Bischof Matthias Ramung in Anbetung der Muttergottes, aus: Lehnbuch des Bischofs Matthias Ramung (1465/68), (Quelle: Landesarchiv BW, GLAK 67 Nr. 300, 3)
Bischof Matthias Ramung in Anbetung der Muttergottes, aus: Lehnbuch des Bischofs Matthias Ramung (1465/68), (Quelle: Landesarchiv BW, GLAK 67 Nr. 300, 3)

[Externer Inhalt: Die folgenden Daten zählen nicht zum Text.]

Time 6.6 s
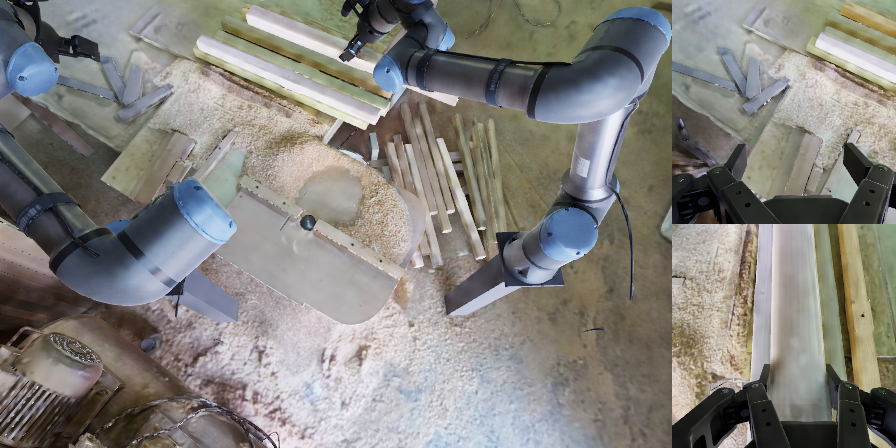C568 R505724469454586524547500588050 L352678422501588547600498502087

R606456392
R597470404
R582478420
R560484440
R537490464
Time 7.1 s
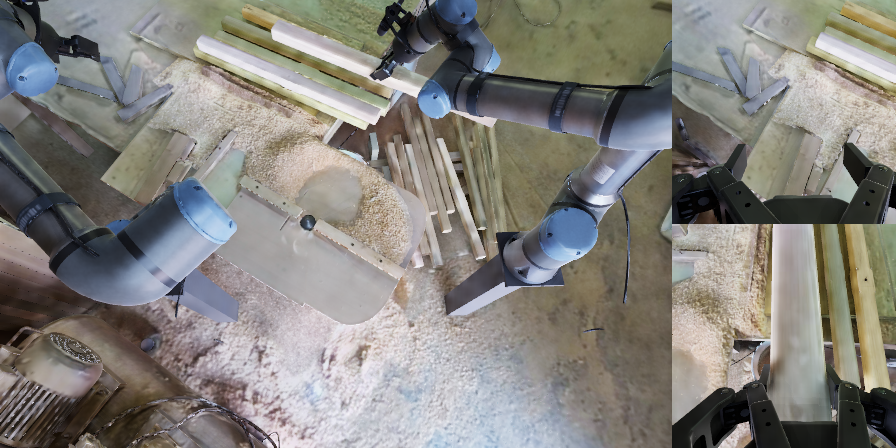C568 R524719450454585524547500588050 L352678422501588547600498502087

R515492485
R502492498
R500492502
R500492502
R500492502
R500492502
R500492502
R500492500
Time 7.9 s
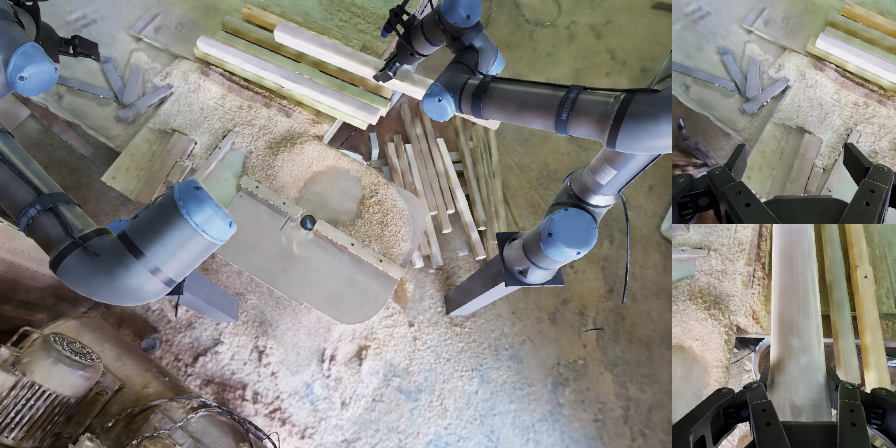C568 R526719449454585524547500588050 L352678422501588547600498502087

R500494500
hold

Definition der Quellengattung

Als Kopiare bezeichnet man Sammlungen von (eingegangenen) Urkundenabschriften. Im Idealfall enthalten Kopiare nur Abschriften von Dokumenten, die der Urkundenempfänger von verschiedenen Ausstellern erhalten hat, im Gegensatz zu Urkundenregistern, die ausgehende Rechtsdokumente eines Urkundenausstellers verzeichnen sollten. In Wirklichkeit sind diese Gattungen selten leicht voneinander zu trennen.[1] Kopiare boten eine praktische Zusammenstellung von Rechtsdokumenten zur täglichen Nutzung in der Verwaltungsarbeit dar. Das Abschreiben von Urkundentexten in Kopiaren hatte vor allem pragmatische Gründe: Statt wertvoller Originaldokumente wurden im täglichen Verwaltungsgeschäft Kopiaren benutzt, wodurch alte und wichtige Urkundenunikate geschont wurden. Die Originalurkunden verwahrte man hingegen sicher an einem gut geschützten Ort. Gleichzeitig waren mit einem Kopiar wichtige Inhalte wie Rechts- und Besitztitel für die Verwaltung schnell und bequem verfügbar. Mit einem Kopiar zur Hand brauchte das Kanzleipersonal keine aufwendige Suche in der Registratur seiner Einrichtung durchzuführen. Nicht zuletzt konnte man durch das Kopieren von Urkundeninhalten einem potentiellen Informationsverlust vorbeugen, sollten die Originale durch Feuerbrand oder Kriege vernichtet werden.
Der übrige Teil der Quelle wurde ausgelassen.